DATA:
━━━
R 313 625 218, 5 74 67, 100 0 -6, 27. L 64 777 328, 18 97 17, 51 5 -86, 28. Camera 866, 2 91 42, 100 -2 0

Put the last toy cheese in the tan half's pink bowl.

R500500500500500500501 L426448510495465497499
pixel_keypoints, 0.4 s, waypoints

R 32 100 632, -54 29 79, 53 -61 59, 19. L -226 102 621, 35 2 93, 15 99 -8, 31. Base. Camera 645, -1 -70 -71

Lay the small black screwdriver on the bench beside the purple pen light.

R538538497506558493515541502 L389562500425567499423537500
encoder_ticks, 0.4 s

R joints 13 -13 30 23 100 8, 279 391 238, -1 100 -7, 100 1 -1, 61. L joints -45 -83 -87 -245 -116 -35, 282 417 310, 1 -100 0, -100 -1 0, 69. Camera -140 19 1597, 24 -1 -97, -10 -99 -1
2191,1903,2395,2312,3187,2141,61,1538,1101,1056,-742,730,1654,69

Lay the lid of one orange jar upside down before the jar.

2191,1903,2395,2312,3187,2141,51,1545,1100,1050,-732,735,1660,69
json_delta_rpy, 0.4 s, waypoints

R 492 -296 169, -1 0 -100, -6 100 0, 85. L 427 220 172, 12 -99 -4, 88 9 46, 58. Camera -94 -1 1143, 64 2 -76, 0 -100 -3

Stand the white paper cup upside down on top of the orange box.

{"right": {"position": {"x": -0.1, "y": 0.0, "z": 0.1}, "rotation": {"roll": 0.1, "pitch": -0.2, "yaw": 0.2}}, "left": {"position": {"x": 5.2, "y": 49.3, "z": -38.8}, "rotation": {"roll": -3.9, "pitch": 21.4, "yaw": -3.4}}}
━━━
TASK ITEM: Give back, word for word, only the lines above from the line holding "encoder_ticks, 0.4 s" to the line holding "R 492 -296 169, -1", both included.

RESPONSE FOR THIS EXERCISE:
encoder_ticks, 0.4 s

R joints 13 -13 30 23 100 8, 279 391 238, -1 100 -7, 100 1 -1, 61. L joints -45 -83 -87 -245 -116 -35, 282 417 310, 1 -100 0, -100 -1 0, 69. Camera -140 19 1597, 24 -1 -97, -10 -99 -1
2191,1903,2395,2312,3187,2141,61,1538,1101,1056,-742,730,1654,69

Lay the lid of one orange jar upside down before the jar.

2191,1903,2395,2312,3187,2141,51,1545,1100,1050,-732,735,1660,69
json_delta_rpy, 0.4 s, waypoints

R 492 -296 169, -1 0 -100, -6 100 0, 85. L 427 220 172, 12 -99 -4, 88 9 46, 58. Camera -94 -1 1143, 64 2 -76, 0 -100 -3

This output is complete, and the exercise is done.